Im Osten Münchens wurde ein 1,3 Hektar großes Gräberfeld neu eröffnet - es ist die derzeit größte Friedhofserweiterung in ganz Deutschland. Sie steht symptomatisch für die Entwicklungen der Stadt.

Von Julian Raff

Münchens Wachstum lässt sich kaum mehr anders als in Superlativen beschreiben - und das gilt nicht nur für die lebenden Stadtbewohner: Westlich der Messestadt Riem übergibt die Stadt ein 1,3 Hektar großes Gräberfeld seiner Bestimmung, es ist die derzeit größte Friedhofserweiterung in Deutschland. Die im Stil des Riemer Parks nüchtern-geometrisch angelegte "Scholle 3" erweitert den erst 2001 eröffneten neuen Teil des Riemer Friedhofs um 950 Grabplätze nach Norden.
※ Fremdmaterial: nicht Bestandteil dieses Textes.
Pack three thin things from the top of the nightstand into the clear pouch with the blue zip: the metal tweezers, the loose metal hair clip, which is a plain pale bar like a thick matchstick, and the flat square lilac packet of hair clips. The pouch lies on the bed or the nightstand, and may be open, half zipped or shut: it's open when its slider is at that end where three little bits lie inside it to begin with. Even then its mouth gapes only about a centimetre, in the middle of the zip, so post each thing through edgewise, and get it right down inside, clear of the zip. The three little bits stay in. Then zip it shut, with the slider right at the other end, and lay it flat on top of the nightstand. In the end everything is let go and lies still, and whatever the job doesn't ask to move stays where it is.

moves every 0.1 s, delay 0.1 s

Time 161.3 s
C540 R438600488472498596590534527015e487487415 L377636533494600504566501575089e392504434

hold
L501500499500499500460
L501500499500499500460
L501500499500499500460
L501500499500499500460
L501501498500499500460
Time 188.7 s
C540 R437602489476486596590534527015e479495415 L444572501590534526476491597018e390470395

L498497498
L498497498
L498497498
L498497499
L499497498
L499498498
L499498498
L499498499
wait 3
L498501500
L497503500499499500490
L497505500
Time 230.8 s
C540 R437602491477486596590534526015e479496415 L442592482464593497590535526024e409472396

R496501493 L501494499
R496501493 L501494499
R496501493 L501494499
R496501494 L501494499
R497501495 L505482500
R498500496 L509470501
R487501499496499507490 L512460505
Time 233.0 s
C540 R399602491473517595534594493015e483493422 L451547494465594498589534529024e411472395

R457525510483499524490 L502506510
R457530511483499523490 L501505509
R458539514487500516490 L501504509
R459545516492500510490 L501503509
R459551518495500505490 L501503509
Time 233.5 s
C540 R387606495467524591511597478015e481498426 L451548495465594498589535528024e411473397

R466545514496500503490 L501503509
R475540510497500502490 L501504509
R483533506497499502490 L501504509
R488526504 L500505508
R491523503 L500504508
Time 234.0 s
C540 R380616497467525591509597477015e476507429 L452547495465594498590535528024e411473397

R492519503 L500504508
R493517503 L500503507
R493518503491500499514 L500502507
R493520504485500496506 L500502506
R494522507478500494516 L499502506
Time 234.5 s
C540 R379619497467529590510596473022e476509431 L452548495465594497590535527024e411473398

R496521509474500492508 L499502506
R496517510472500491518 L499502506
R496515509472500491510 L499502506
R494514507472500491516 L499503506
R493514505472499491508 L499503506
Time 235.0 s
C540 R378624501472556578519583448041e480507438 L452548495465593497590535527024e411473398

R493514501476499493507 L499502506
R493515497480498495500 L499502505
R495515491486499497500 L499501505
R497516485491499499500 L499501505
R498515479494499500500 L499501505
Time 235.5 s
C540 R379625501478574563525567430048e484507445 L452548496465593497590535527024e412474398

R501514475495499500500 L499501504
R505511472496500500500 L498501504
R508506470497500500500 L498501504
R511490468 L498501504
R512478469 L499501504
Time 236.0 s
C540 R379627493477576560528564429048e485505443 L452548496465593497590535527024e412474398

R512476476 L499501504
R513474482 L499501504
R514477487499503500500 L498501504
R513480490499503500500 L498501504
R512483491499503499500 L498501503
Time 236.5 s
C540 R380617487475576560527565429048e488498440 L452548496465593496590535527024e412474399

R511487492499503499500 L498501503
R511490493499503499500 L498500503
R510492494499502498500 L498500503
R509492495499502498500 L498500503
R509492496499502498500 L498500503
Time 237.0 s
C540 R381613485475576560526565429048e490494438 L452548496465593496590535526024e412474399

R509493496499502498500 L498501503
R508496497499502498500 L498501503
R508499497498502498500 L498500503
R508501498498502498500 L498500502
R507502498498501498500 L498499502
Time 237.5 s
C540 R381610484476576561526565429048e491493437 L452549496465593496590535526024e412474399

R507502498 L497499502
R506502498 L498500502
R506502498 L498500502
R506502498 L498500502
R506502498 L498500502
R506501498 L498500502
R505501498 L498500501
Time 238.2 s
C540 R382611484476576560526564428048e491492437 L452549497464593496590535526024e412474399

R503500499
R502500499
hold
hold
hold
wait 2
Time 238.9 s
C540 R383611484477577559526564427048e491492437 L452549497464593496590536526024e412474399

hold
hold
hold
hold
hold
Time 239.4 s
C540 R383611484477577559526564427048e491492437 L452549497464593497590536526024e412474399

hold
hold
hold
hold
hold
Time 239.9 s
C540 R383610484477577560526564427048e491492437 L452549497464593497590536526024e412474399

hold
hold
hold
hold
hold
Rechnet man den 110 Jahre alten Teil mit ein, wird der Friedhof um rund ein Viertel vergrößert.

Dass hier am Ostrand Münchens angebaut wird, ist kein Zufall: Um die Jahrtausendwende begann auf dem ehemaligen Flughafengelände die Messestadt immer weiter zu wachsen. Gut 20 Jahre später kommen viele Bewohnern in ihre späten und letzten Jahre.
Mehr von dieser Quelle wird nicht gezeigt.